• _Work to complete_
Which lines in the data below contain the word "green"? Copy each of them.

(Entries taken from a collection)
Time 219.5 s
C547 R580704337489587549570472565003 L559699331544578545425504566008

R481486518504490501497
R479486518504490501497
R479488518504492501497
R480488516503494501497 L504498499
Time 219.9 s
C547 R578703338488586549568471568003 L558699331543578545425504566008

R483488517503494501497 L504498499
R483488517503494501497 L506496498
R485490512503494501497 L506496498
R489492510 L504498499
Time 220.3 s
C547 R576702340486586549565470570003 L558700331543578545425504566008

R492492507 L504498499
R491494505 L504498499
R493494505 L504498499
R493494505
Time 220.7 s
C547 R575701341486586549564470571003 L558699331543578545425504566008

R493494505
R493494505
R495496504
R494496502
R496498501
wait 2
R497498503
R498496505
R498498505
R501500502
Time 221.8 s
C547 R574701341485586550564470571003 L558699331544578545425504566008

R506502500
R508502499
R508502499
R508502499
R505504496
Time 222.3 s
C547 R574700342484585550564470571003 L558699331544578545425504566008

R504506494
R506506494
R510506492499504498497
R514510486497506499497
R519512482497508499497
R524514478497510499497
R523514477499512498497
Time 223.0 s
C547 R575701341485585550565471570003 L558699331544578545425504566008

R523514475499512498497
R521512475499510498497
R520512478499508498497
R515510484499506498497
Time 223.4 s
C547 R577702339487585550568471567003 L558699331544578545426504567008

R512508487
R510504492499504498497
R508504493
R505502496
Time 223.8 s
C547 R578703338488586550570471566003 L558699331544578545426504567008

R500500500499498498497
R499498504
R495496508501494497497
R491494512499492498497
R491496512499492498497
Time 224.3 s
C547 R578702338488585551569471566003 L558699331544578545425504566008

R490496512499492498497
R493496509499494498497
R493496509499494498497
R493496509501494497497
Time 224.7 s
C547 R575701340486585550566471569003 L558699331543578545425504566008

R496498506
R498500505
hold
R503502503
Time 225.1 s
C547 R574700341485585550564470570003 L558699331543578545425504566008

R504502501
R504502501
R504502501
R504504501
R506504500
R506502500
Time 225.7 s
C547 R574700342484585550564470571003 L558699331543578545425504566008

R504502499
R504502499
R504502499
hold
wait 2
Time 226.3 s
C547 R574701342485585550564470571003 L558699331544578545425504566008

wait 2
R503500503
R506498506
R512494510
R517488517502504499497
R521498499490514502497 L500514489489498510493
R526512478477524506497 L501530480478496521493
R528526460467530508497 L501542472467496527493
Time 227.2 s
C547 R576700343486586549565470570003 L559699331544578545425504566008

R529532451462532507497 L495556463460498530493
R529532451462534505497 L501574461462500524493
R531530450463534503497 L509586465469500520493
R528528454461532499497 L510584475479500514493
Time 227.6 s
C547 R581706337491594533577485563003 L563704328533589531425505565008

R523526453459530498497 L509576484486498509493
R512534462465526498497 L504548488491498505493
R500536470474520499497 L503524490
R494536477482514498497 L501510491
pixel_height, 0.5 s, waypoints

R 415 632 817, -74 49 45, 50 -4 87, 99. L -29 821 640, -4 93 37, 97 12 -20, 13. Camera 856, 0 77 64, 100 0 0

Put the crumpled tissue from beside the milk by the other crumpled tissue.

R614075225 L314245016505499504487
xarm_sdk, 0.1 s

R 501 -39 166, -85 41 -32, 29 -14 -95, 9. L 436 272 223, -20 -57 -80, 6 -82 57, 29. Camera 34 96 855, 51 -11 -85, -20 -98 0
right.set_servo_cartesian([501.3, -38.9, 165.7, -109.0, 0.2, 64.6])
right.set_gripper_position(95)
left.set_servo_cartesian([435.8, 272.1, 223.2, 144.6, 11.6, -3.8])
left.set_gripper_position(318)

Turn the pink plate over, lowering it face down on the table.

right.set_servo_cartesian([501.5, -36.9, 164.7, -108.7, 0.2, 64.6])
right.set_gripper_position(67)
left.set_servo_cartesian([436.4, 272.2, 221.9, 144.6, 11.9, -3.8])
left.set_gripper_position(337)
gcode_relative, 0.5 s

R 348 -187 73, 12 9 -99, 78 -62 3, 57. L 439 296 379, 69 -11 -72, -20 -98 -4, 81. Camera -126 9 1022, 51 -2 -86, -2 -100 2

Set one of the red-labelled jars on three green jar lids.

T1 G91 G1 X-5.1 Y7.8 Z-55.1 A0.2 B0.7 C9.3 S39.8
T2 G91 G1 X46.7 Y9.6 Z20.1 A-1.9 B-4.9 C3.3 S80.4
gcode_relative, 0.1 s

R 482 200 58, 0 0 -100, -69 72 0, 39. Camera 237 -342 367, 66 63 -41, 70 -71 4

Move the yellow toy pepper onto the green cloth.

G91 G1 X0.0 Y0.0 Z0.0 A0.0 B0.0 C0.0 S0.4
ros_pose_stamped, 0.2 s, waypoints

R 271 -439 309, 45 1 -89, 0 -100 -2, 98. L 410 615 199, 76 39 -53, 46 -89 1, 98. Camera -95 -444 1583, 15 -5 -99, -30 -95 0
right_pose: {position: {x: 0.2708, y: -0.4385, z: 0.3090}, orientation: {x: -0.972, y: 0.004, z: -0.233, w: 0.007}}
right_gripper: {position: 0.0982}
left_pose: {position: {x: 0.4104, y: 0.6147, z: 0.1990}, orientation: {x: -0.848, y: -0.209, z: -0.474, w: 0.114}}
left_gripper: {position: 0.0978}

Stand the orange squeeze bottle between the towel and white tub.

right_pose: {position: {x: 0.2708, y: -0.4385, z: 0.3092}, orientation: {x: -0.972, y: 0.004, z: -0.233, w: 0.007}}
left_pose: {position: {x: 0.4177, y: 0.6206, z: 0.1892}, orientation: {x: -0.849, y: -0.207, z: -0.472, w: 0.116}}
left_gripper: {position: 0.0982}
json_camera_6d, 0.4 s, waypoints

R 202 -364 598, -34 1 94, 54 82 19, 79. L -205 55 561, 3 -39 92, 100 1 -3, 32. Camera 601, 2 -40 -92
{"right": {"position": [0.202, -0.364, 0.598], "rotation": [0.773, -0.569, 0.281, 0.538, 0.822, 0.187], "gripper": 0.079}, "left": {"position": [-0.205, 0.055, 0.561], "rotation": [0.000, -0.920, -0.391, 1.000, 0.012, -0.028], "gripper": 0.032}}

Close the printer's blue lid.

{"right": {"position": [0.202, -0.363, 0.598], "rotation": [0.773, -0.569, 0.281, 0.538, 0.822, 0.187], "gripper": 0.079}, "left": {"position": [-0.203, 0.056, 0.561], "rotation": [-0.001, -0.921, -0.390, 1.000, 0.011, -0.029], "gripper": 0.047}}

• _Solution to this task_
Set one of the red-labelled jars on three green jar lids.
Move the yellow toy pepper onto the green cloth.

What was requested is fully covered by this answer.